19 avr 2018

Voyage d’une Parisienne à Lhassa : à pied et en mendiant de la Chine à l’Inde, à travers le Tibet

David-Néel, Alexandra

Voyage d'une Parisienne à Lhassa Pocket

C’est comme un journal de voyage plein de menus détails qui en viennent très heureusement à laisser au lecteur une impression qu’il l’a fait lui-même. Bien-sûr, il y a aussi l’auteure qui est animée d’une soif insatiable de percer le mystère des pratiques religieuses du Tibet, prête à déjouer toutes les embûches pour y arriver, dont une importante qui est l’état politique de ce pays dans ces années-là, donc au début du vingtième siècle.
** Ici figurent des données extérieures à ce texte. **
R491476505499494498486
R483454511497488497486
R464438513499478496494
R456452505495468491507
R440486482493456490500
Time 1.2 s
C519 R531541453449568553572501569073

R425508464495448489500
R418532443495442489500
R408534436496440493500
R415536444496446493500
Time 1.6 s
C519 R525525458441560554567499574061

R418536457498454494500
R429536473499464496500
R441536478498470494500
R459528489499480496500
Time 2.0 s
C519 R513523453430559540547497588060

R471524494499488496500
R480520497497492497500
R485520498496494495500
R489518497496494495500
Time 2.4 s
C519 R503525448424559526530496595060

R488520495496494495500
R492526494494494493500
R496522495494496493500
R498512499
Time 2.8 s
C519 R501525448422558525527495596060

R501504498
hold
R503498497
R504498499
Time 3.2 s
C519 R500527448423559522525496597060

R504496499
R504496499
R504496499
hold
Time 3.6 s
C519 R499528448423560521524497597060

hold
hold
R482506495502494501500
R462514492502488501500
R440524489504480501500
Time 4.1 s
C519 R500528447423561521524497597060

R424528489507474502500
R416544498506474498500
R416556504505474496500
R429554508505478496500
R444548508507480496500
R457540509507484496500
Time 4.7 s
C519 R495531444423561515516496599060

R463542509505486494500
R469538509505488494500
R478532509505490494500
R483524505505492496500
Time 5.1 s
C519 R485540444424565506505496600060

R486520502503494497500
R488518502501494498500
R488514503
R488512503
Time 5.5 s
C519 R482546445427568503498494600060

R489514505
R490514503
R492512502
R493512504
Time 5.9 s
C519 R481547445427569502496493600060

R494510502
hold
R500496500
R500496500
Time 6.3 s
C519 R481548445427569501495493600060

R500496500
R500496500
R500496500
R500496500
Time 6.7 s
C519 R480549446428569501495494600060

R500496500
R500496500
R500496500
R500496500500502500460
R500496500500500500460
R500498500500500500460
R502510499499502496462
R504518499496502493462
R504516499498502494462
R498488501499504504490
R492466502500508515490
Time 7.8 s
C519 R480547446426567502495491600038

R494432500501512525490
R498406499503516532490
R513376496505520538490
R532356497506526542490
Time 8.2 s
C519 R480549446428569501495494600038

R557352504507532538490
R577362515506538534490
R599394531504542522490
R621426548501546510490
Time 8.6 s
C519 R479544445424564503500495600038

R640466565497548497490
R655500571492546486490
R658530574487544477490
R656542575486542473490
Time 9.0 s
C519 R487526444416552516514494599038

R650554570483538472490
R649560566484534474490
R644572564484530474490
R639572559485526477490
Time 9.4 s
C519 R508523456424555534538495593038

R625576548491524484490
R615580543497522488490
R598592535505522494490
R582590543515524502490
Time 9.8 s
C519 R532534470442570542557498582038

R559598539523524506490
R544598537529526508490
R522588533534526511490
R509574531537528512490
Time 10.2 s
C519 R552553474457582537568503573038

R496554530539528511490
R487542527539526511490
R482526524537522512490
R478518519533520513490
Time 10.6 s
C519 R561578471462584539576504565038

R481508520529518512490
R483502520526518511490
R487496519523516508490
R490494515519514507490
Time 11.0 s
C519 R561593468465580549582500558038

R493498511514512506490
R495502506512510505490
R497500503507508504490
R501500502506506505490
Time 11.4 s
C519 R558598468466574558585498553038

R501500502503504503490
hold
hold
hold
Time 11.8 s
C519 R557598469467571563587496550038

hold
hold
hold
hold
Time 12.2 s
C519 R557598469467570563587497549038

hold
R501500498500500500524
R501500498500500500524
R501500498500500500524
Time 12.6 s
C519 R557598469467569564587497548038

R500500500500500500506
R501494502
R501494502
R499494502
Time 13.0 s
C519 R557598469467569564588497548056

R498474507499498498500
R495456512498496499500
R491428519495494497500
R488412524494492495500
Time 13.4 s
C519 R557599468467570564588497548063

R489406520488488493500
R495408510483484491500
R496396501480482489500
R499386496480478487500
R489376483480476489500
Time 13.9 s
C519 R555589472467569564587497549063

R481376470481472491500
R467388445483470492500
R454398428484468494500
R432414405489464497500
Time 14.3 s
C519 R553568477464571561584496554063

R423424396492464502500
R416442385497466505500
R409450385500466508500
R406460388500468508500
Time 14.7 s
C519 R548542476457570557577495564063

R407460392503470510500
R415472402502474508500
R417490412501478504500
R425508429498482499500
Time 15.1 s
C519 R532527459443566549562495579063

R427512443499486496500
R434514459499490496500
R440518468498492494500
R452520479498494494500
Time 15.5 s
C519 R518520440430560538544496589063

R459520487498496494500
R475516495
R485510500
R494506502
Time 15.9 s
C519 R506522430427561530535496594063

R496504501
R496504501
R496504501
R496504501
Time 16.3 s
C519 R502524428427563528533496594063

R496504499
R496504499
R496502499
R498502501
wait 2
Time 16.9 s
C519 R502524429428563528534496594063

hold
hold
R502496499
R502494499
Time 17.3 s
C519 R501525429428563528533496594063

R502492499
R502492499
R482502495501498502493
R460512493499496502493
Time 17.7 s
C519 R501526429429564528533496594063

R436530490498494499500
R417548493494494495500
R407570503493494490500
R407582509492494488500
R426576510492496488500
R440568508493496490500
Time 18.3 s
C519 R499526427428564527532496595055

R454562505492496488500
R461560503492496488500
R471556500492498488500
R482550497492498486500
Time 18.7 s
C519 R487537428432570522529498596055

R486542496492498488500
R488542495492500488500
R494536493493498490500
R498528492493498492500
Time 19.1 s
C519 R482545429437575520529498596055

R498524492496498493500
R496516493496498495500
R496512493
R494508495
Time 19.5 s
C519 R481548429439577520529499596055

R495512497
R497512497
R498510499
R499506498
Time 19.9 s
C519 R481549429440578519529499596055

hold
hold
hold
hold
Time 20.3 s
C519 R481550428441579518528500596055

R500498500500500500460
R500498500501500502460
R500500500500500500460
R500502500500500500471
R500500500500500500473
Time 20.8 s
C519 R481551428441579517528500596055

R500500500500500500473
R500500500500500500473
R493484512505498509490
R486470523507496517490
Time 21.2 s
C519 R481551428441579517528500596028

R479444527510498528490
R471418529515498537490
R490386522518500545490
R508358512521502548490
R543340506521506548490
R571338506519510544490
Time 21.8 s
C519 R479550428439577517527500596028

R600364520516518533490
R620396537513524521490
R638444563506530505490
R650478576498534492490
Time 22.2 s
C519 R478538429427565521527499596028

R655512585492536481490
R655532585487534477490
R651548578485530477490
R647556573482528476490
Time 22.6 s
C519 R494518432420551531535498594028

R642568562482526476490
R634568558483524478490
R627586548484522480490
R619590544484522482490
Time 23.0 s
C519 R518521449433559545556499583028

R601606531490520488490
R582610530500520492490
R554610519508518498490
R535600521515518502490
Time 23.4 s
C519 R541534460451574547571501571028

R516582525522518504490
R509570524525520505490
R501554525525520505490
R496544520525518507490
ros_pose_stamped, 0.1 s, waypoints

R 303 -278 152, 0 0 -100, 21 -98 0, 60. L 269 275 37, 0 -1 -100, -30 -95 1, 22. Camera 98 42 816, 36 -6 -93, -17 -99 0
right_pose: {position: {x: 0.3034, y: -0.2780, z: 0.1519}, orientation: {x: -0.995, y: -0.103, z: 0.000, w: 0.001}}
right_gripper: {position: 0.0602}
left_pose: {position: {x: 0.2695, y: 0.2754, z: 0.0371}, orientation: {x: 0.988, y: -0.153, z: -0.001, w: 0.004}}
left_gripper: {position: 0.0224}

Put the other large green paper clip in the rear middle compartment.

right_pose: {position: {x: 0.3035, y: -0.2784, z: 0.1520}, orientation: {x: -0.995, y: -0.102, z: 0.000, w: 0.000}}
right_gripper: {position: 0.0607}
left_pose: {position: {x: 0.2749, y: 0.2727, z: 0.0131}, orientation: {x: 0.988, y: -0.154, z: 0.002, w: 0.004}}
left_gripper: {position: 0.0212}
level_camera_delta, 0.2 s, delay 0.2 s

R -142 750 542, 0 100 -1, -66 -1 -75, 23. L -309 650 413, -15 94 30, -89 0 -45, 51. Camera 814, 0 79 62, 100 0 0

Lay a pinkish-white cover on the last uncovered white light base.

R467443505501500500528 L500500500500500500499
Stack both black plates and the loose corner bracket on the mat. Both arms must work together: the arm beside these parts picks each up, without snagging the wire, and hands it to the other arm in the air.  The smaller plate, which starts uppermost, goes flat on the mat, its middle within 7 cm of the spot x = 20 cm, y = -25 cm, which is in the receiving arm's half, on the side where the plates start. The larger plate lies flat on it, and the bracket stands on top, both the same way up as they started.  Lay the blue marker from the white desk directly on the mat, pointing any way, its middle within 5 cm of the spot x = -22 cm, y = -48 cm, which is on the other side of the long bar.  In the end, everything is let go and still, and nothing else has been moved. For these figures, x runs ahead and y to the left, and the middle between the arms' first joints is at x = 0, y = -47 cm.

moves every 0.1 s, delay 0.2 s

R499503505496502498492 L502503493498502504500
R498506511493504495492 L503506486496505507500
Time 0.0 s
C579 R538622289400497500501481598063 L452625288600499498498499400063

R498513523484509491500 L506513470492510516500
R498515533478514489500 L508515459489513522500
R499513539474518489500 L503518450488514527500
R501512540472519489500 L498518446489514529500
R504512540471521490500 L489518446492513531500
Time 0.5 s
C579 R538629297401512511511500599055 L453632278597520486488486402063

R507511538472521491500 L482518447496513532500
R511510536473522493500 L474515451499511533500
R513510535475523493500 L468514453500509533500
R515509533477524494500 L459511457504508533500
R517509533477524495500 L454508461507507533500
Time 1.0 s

En effet, le pays dépendait de la Chine, sauf pour certaines zones mises sous protectorat britannique, par exemple le cœur du Tibet avec la ville de Lhassa dont l’accès était refusé aux étrangers. Y pénétrer pour entrer en contact avec les lamas était donc une entreprise très risquée et l’astuce de se déguiser en mendiant local pour y arriver était aussi très dur au jour le jour. Se cacher pour ne pas qu’on voit qu’elle était blanche, marcher sans relâche et franchir des cols enneigés allant jusqu’à 5 555 mètres d’altitude, manger peu, dormir n’importe où le plus souvent alors qu’elle aura 56 ans, quand elle arrivera à son but.

Alexandra David-Néel est accompagnée par un jeune lama et des porteurs et elle les dirige de main de maître. Elle est même armée d’un pistolet pour pouvoir faire face aux bandes de brigands qui parcourent la région. Elle a aussi recours quelquefois à de petits stratagèmes pour détourner l’attention de personnes qui pourraient lui nuire en leur donnant, par exemple, de fausses indications. Mais c’est aussi l’ivresse de l’aventure qui la guide.

Si l’histoire est captivante, le style n’est pas très recherché, mais il y a quelques passages poétiques en parlant de la merveilleuse nature qui l’entoure. Je crois qu’Hergé a dû lire son livre pour pouvoir écrire Tintin au Tibet. Il y a aussi des paroles de sagesse prononcées çà et là, comme cette anecdote où quelqu’un est anxieux d’avoir mangé la soupe d’un animal, ce qui était faux, alors elle souligne : pourquoi s’en faire pour une idée ? Des histoires touchantes, comme celle d’un vieux couple heureux dans une cabane dans la nature et entouré d’animaux.

Enfin, elle arrive au bout de son voyage et c’est la récompense : pouvoir s’imprégner du Tibet, de son histoire et de ses religions, ce qui est fort intéressant. Elle conclut en disant qu’à Lhassa elle a recueilli une nouvelle preuve du fait que « l’esprit d’invention des hommes se meut dans un cercle restreint [...] ils reproduisent à des siècles d’intervalle et en des contrées fort distantes des croyances et des rites de peuples dont ils n’ont jamais entendu parler. »

Membre : N.L., Île-des-Soeurs

David-Néel, Alexandra. Voyage d’une Parisienne à Lhassa : à pied et en mendiant de la Chine à l’Inde, à travers le Tibet, Éditions Plon, 1927, 372 pages.